A “dimension” for Tychonoff spaces

It's well-known that any Tychonoff space $X$ can be embedded in $[0,1]^k$ for some cardinal $k$. It's natural to ask what the smallest such $k$ is (let's call it $k(X)$). However, this probably probably doesn't deserve to be called dimension, since it fails to satisfy some desirable properties. For instance, although $k(\text{point}) = 0$, we have $k(\text{2 points}) = 1$. This leads me to consider a local version:

If $X$ is Tychonoff and $x \in X$, let $D(X, x)$ be the smallest cardinal $k$ such that some neighbourhood of $x$ can be embedded in $[0,1]^k$, and let $D(X) = \sup_{x \in X} D(X, x)$. This satisfies some obvious properties:

• If $\{U_\alpha\}$ is an open cover of $X$, then $\dim(X) = \sup D(U_\alpha)$.
• If $A$ is a subspace of $X$, then $D(A) \le D(X)$. Equality holds if, for instance, $A$ contains a neighbourhood of a point $x$ with $D(X,x) = D(X)$.
• $D(X) = n$ if $X$ is a $n$-dimensional manifold.
• $D(X \times Y) \le D(X) + D(Y)$.

This last inequality may be strict; for instance, if $X$ is the Cantor set, then $D(X) = 1$ and $X \times X \cong X$.

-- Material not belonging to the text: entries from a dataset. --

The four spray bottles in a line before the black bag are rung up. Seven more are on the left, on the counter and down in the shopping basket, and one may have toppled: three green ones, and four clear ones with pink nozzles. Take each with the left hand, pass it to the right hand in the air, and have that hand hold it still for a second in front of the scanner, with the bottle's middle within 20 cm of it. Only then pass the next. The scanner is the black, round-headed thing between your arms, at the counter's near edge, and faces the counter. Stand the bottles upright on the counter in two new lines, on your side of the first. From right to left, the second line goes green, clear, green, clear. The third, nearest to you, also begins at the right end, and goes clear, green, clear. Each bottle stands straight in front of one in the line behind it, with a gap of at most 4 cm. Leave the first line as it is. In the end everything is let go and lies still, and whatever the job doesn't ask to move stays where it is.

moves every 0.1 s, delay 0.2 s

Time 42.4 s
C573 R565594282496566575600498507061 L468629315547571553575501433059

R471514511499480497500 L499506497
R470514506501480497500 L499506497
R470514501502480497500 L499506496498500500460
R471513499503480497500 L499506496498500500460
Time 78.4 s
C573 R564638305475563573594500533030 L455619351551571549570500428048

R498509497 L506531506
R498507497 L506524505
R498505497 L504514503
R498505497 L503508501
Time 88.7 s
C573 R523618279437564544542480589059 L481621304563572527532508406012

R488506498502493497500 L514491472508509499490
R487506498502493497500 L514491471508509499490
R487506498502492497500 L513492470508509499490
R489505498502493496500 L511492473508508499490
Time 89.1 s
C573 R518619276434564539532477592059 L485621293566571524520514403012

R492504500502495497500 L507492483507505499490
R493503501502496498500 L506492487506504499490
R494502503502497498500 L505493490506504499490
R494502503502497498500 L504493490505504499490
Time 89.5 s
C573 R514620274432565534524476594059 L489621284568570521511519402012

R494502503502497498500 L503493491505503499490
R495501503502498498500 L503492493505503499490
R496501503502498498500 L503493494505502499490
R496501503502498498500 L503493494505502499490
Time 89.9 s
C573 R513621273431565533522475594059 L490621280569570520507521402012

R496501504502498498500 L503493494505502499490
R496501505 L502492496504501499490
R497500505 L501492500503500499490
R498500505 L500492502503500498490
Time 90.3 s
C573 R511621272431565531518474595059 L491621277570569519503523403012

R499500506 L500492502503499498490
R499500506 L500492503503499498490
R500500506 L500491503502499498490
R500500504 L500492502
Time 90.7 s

If $\dim$ denotes the Lebesgue covering dimension, then for $X$ compact, we have $\dim(X) \le \dim([0,1]^{D(X)}) = D(X)$. I have no idea when equality holds (it would if $\dim(X) = n$ implied that $X$ could be locally embedded in $\mathbb{R}^n$, but I don't know if that's true).

Is there a name for this $D$, or has such an invariant been studied before? How is this related to other notions of dimension for a topological space? In particular, are there classes of nice spaces (for instance, compact metrizable) on which they agree?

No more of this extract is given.